No worries, thanks for taking care of it ;) and I hope I am helpful :p

RomainBelorgey avatar Sep 16 '22 11:09 RomainBelorgey

For me it's also not just special queries. And also not consistently. As stated above, easiest to trigger the error was by calling logcli labels.

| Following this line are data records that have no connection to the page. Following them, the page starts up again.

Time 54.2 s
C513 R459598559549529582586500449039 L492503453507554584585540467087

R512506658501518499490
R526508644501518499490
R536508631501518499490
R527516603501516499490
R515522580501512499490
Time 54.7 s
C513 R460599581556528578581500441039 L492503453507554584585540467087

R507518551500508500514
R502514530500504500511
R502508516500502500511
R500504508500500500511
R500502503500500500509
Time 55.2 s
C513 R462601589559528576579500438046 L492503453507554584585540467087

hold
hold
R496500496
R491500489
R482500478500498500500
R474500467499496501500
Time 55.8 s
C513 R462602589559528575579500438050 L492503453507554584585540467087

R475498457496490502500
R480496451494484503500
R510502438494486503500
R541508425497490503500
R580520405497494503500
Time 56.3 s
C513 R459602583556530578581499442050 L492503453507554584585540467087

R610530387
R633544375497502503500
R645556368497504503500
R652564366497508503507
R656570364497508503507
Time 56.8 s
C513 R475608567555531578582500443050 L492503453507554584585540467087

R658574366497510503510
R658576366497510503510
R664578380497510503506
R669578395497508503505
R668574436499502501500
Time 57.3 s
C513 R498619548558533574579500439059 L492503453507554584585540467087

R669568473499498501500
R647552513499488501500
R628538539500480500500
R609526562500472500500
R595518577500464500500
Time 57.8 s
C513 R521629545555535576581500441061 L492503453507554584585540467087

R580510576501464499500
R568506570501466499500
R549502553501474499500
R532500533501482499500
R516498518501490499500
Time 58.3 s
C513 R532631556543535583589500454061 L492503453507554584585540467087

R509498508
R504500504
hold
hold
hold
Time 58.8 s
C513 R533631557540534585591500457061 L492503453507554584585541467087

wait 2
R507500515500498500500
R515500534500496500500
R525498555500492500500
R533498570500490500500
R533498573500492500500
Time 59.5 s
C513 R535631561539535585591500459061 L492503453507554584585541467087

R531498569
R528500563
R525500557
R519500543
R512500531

Not all of those queries timed out but just ~20%.

Also, same as @RomainBelorgey, I have my staging environment (with less data) running fine on 2.6. No isssues there.

panos-- avatar Sep 16 '22 12:09 panos--

interesting, so you're using ssd. @honganan are you also using SSD?

No, I am using Cassandra + S3. I am sorry our fork have changed many and is not easy to change to 2.6.x to check in short time

honganan avatar Sep 19 '22 02:09 honganan

Any update ? What should we do to help fix this ? Or is that possible to revert the change made on 2.6.x ?

RomainBelorgey avatar Oct 14 '22 21:10 RomainBelorgey

@RomainBelorgey Could you share config 2.5.0 and 2.6.1 for loki-distributed ? Thank a lot.

patsevanton avatar Nov 06 '22 14:11 patsevanton

@patsevanton Not changes between the 2, except maybe some limits / perf things (2.5.0 = prod with more power; 2.6.1 = stage)

loki_config_files.tar.gz

Thx, hope it helps in a way :shrug:

RomainBelorgey avatar Nov 07 '22 08:11 RomainBelorgey

@RomainBelorgey Do you have compact config ?

patsevanton avatar Nov 09 '22 14:11 patsevanton